Using Dask bag to load and read large json file

Hello, I would like to use dask.bag to load a json file that is too big for my computer memory. From my searching, it seems like if I have done things correctly, I should be able to read a smal portion of the file at a time. Here is what I did:

import dask.bag as db
import json

b = db.read_text("data.json").map(json.load)

b.take(1)

After I run this code, the usage of my computer memory significantly increase to its limit. So I guess maybe this is not how things work. Can anyone help me with this? Many thanks!!
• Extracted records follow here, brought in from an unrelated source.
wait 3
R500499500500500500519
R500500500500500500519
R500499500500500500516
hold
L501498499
Hi @yusuw, welcome to Dask forum!

That’s correct.

Well, it might depend on how your data is formatted. Could you post an representative sample of your JSON file? You have several options like blocksize to read_text that could be useful.

Hi @guillaumeeb, Thanks for your reply! My json file is a list of dictionarys and each dictionary is a profile of a material structure with the same keywords. I think the structure is very similar to the example available here: Dask Bags — Dask Examples documentation, but with much larger size. Below is a simple illustration of the data format.

Example:
josn file before saved: [{struct_1}, {struct_2}, {struct_3}, …]

Each dictionary:
{“structure name”: “string”,
“structure_id”: “string”,
“space_group”: “string”
“peaks”: [a list of float numbers],
“intensities”: [a list of float numbers]
}

I tried to set blocksize to 2**28, but it seems make no difference.

The question is: Has your file only one line? or is there a Dict per line?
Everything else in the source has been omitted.